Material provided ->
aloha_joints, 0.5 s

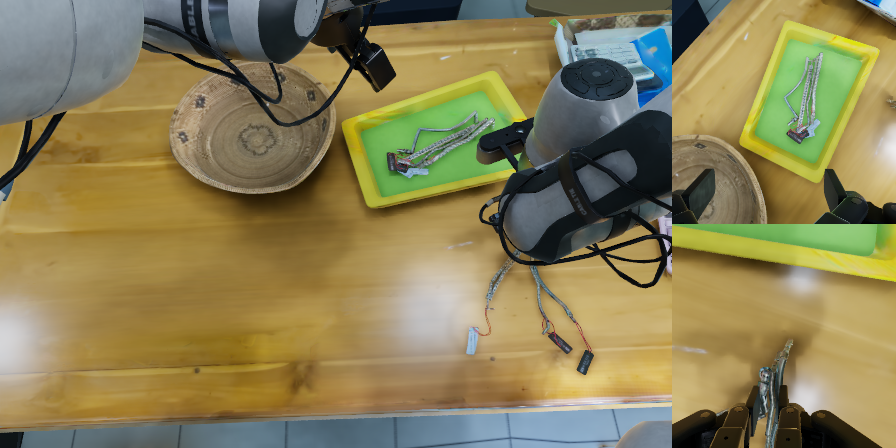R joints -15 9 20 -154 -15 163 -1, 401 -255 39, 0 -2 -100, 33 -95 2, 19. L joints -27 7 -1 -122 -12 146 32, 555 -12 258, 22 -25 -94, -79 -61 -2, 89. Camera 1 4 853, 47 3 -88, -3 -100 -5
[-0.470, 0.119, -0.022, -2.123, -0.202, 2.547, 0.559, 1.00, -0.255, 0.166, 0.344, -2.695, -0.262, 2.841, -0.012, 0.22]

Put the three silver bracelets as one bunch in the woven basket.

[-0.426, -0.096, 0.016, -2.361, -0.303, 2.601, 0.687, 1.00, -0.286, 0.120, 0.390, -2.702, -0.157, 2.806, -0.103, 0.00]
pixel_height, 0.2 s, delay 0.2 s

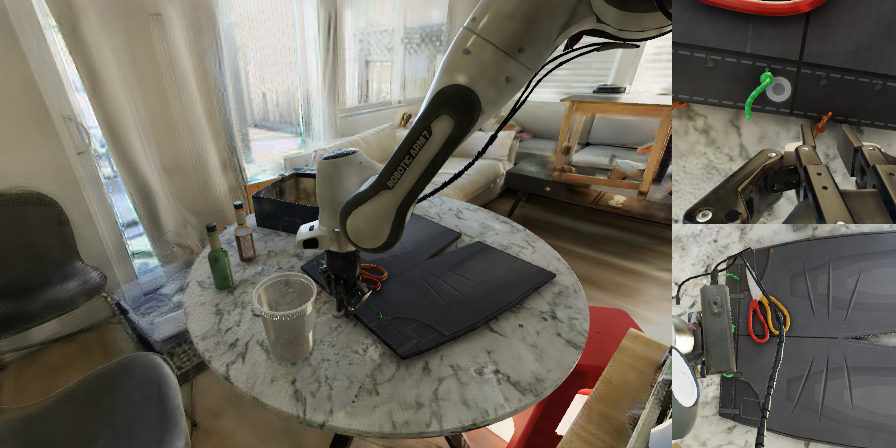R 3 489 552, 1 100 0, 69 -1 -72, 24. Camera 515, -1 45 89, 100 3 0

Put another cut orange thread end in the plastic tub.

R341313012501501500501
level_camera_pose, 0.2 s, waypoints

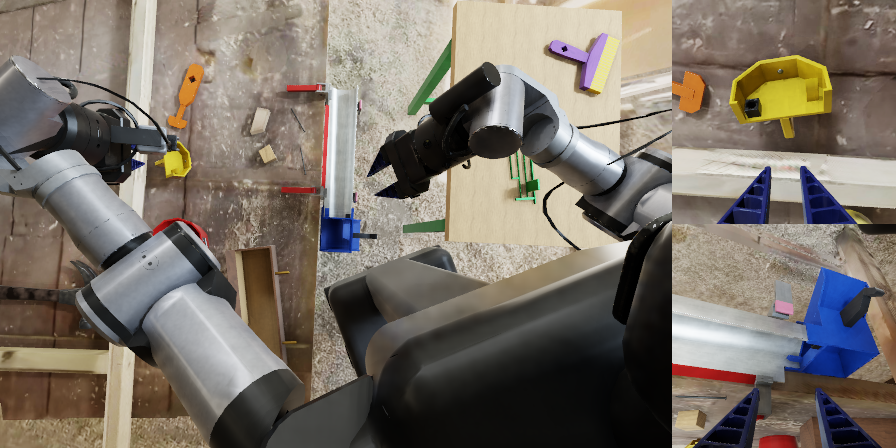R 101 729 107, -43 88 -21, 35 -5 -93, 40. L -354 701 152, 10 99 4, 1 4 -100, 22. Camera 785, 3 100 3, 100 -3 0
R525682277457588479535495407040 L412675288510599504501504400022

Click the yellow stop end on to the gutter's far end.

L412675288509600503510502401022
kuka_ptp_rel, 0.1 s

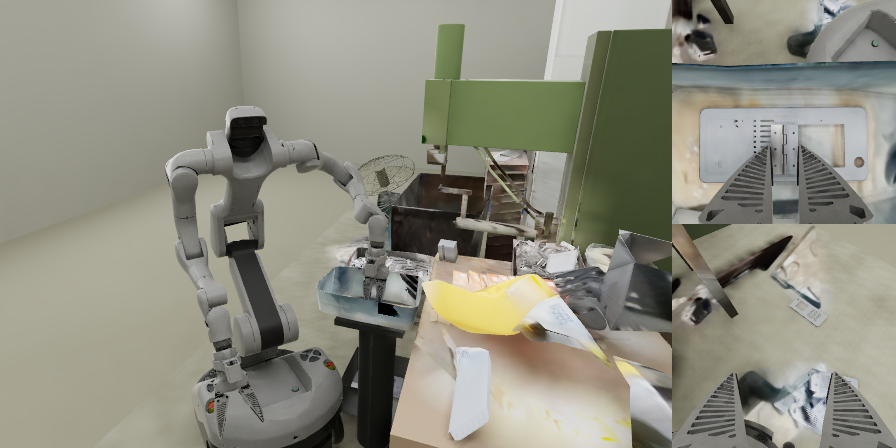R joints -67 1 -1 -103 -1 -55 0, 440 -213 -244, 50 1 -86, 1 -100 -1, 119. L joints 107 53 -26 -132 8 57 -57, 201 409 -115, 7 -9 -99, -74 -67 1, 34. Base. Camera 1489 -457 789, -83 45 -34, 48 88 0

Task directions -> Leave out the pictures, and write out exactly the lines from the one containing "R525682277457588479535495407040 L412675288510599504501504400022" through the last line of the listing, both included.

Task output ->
R525682277457588479535495407040 L412675288510599504501504400022

Click the yellow stop end on to the gutter's far end.

L412675288509600503510502401022
kuka_ptp_rel, 0.1 s

R joints -67 1 -1 -103 -1 -55 0, 440 -213 -244, 50 1 -86, 1 -100 -1, 119. L joints 107 53 -26 -132 8 57 -57, 201 409 -115, 7 -9 -99, -74 -67 1, 34. Base. Camera 1489 -457 789, -83 45 -34, 48 88 0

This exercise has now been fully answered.